FAQs on Wills, Trusts and Estate Planning in Melbourne, FL
The offices of J. Scott Lanford have been providing crucial services to elderly clients and their families in the Melbourne, FL, area. Our reliable service has helped us become a trusted source of legal assistance and advice in the areas of estate planning, wills and trusts, probate administration, and more.
If you’re considering using the services of one of the most trusted legal teams in the area when it comes to elder law and estate planning, you’ve come to the right place, but you’re bound to have some general questions to start. Here are some of the most common questions clients—both current and prospective—ask us, and some answers to get you started off on the right foot.
The Law Office of J. Scott Lanford has answers to all your frequently asked questions
A will is essentially at the center of estate planning. It’s a document that directs an executor to dispense your assets in whatever way you specify. You can also use your will to set up a trust, name specific beneficiaries, and specify how property should be handled after your death.
Everyone needs a will, especially if you have minor children or significant assets. If there’s no will at the time of your death, decisions about your financial assets, property, and children will be made by the Courts.

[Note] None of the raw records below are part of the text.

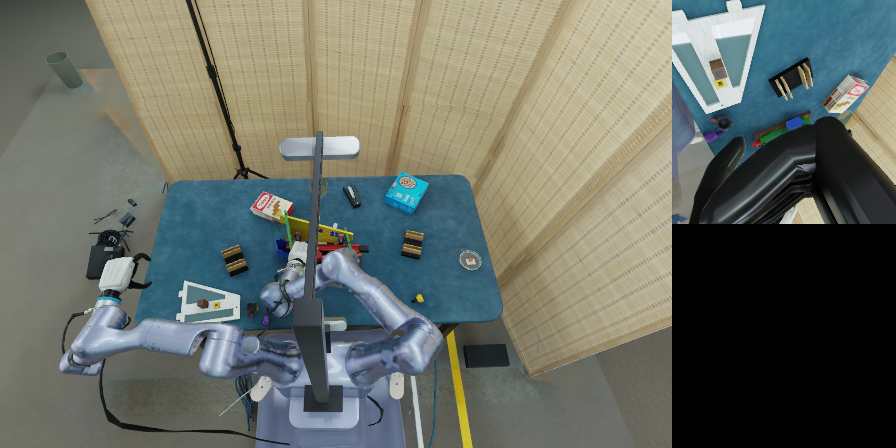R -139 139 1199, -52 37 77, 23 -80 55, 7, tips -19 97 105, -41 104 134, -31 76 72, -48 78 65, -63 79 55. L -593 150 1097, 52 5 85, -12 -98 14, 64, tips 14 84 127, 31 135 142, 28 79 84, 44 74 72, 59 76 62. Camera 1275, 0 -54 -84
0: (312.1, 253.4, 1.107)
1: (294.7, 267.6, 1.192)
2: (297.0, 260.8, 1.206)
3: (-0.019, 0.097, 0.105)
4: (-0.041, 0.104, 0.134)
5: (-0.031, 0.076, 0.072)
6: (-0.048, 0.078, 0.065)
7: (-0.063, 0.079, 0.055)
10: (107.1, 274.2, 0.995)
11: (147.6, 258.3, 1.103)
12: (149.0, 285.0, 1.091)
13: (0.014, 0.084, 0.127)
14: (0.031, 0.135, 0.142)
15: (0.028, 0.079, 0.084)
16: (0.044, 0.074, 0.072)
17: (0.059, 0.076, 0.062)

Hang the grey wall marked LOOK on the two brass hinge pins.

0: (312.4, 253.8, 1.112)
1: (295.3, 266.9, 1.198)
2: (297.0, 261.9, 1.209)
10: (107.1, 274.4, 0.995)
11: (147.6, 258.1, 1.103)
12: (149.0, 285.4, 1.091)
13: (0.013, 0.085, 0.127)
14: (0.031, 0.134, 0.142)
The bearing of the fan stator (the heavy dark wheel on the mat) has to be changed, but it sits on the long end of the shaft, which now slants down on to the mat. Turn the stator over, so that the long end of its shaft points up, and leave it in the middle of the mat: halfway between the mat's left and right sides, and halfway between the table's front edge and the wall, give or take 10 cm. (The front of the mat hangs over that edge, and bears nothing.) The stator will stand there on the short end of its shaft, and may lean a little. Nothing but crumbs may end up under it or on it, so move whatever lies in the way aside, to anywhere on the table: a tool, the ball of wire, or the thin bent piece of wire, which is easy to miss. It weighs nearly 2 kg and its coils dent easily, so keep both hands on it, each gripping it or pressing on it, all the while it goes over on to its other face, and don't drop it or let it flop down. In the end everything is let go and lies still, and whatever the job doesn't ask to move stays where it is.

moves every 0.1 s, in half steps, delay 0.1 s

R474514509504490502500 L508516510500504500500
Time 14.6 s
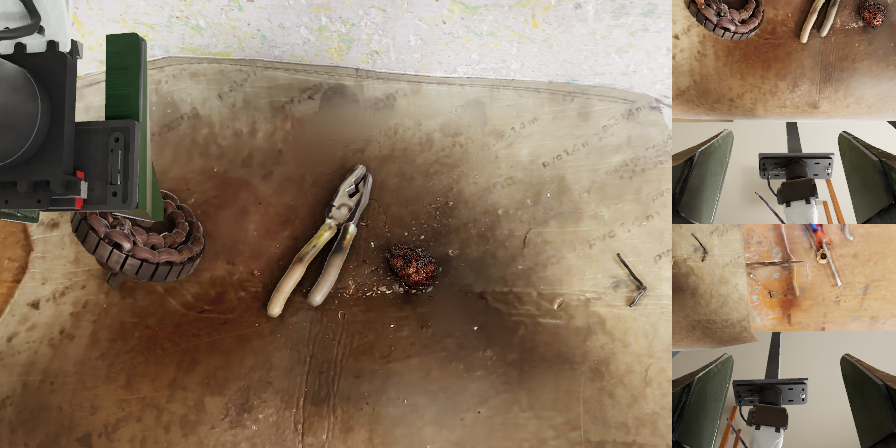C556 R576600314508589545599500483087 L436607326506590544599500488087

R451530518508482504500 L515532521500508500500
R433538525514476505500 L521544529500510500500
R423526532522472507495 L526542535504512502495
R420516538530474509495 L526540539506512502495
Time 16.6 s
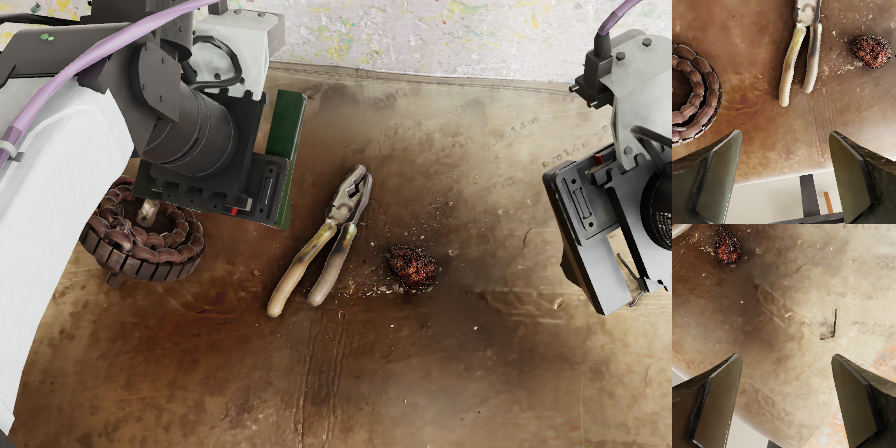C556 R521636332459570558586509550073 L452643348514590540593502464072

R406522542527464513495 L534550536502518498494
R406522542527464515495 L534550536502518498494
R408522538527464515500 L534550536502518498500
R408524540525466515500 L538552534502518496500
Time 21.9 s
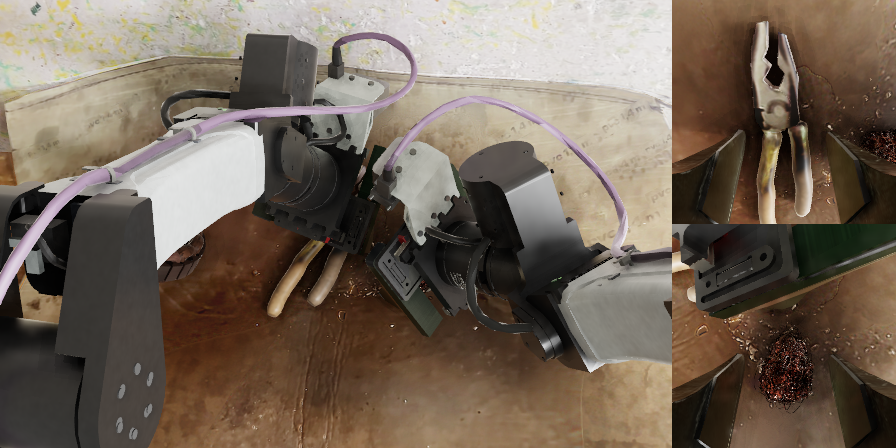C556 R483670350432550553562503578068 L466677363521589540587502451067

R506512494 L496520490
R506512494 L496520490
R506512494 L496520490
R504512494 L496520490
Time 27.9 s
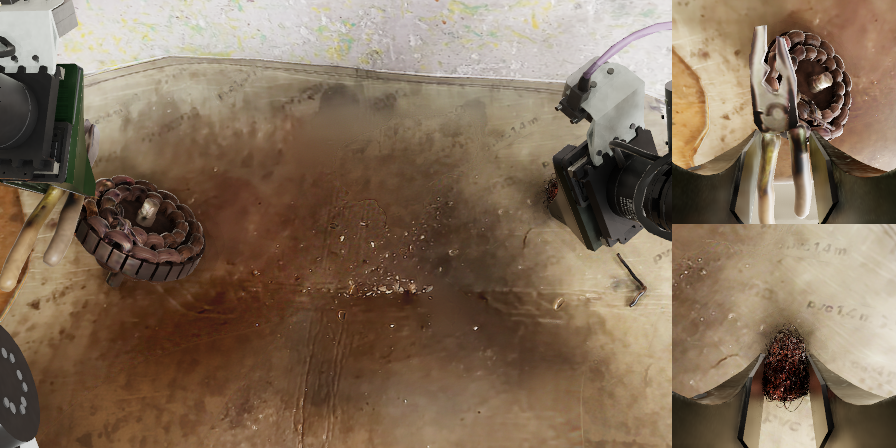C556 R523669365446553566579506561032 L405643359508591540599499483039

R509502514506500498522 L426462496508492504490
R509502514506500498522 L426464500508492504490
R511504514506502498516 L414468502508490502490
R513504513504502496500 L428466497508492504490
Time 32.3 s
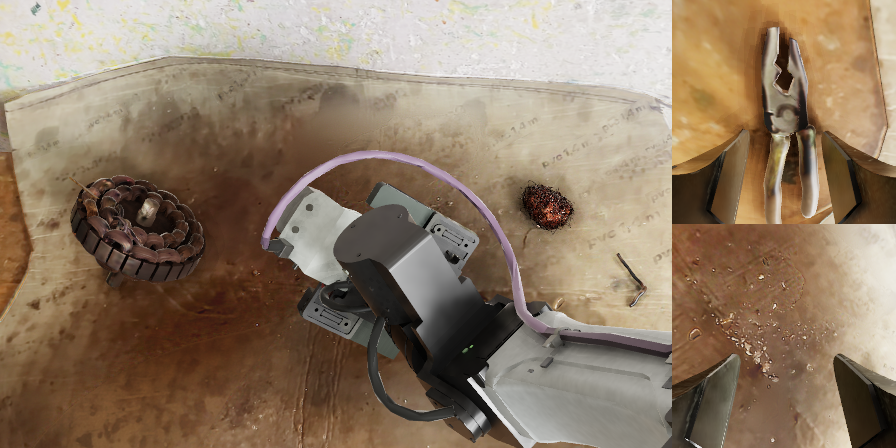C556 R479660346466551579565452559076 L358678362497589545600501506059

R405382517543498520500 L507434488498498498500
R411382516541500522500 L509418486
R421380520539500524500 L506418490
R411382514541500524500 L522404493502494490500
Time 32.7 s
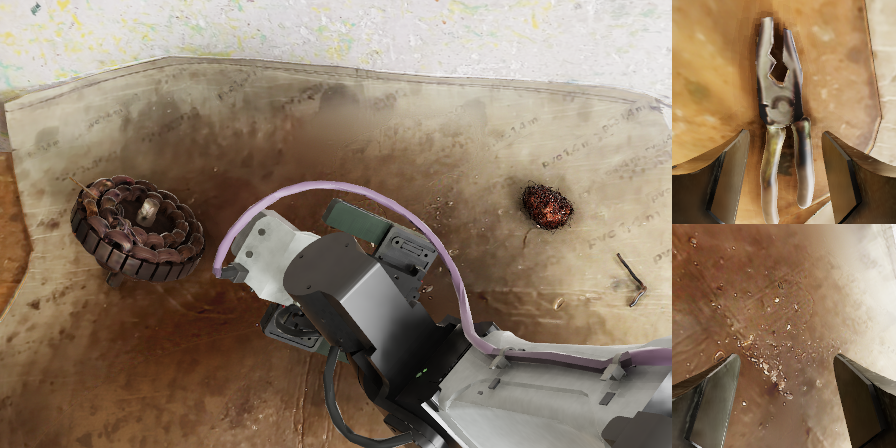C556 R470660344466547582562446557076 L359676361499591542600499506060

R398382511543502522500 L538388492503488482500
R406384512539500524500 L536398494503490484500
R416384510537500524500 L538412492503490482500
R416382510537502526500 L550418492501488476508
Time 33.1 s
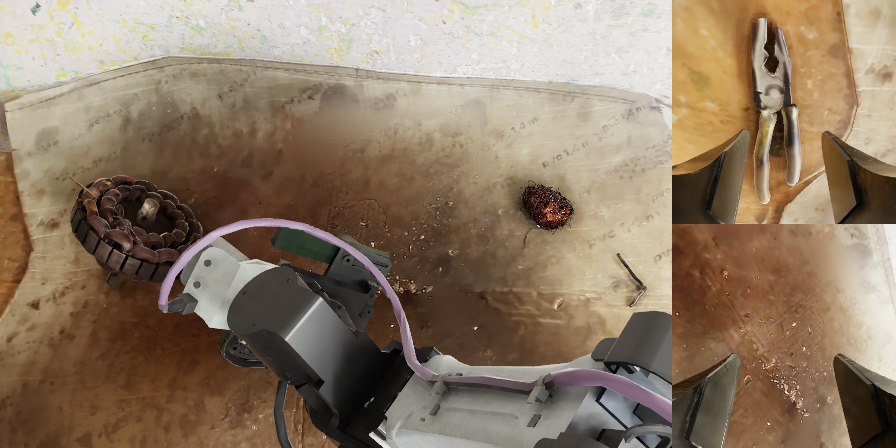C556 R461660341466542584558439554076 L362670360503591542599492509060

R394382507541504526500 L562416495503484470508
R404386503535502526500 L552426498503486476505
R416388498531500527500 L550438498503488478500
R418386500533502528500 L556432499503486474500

Of course, you never know when the end of your life will be, but having a will written as early as possible is ideal for ensuring your interests are protected, even in the event of a tragedy. Once you have children or assets, like a home, it makes sense to have a will made that reflects your plans should the unexpected happen.
As long as you’re deemed to be of sound mind, you can change your will as many times as you like. If a family member chooses to contest your will after your death, they will have to prove you weren’t in a state of sound mind when the will was created or that you were pressured or coerced.
A living will is like a standard will, but it goes into effect if you’re alive but in a state where you’re unable to communicate your wishes concerning your ongoing medical care. You may also legally appoint a healthcare power of attorney who you certify to make healthcare decisions after you are no longer able to.
Your primary care physician will typically make the decision when he or she feels you are no longer capable of communicating or deciding things yourself related to healthcare. Most often, when a living will goes into effect, the patient is comatose or unable to communicate at all.
Trusts are created when you have special instructions about the way in which your will dispenses property, assets, or life insurance benefits. There are several different types of trusts, but in most estate planning situations, trusts are used to ensure that minors aren’t given their inheritance all at once or before they’re deemed responsible enough.
Probate is the default process that most wills and trusts undergo after a person has died. The Court ensures any debts are paid off from the estate and oversees the will’s directives. Probate can be expensive, so thorough estate planning is in everyone’s best interest to avoid a lengthy probate process.